Como explica Clare Bambra en The Unequal Pandemic, hay cuestiones ya indudables sobre la sindemia del covid-19: que esta no ha matado igual, sino que la edad, el dinero, pero también la raza, han determinado quién moría en una gran proporción en términos globales; que se ha experimentado de manera desigual; que ha empobrecido de manera desigual y que, además, las desigualdades son políticas4 (p.

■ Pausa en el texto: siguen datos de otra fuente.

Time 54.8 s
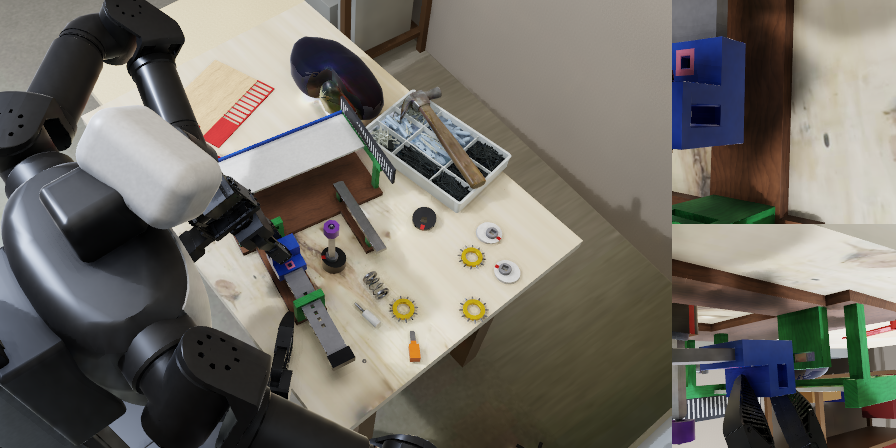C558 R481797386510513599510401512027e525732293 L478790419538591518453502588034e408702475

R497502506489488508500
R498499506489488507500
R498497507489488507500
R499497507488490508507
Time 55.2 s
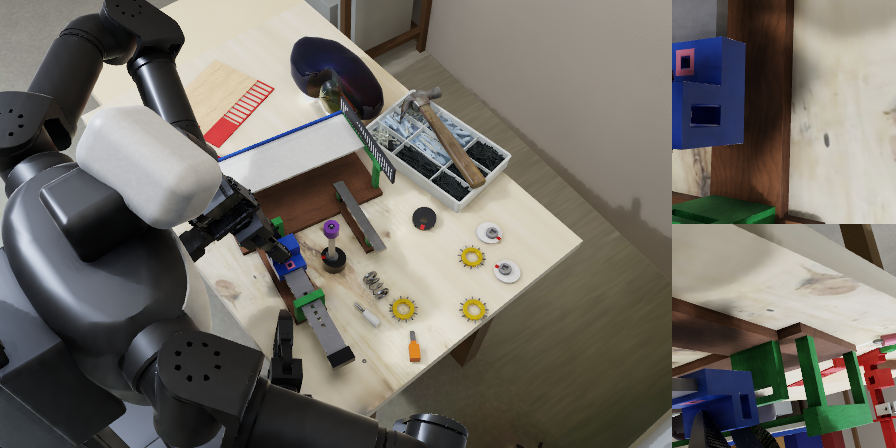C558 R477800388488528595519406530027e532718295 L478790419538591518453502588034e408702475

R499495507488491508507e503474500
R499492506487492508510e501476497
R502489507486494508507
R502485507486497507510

XIV). A esto, que añado yo, también tenemos que recordar desde España, y desde Europa en general, que políticas implementadas aquí desde 2020 o históricamente desde años y siglos atrás en otros territorios, muchos de ellos excolonias, han impactado en la capacidad de reacción al número de muertes en países del sur global. El acceso a los recursos sanitarios, en un número relevante de casos, era insuficiente, cuando no eran cuestionados otros itinerarios sanitarios diferentes al occidental más adecuados a la naturaleza y características de la población y la vida. Un olvido (otro) premeditado del relato.
Creo que, entre otras cosas, Paréntesis. Relatos desde la incertidumbre cuenta que tan importante es cuidar para evitar el mayor número posible de contagios, como integrar en nuestro relato que sanar nos llevará mucho más tiempo, porque este es un mundo frágil y desigual. Para encontrar esos otros diagnósticos, lo difícilmente narrable ha de irrumpir desde y hacia otros órganos vitales; entrar a formar parte de aquellos mundos conceptuales para los que la colectividad ni se pronuncia en vano ni se instrumentaliza.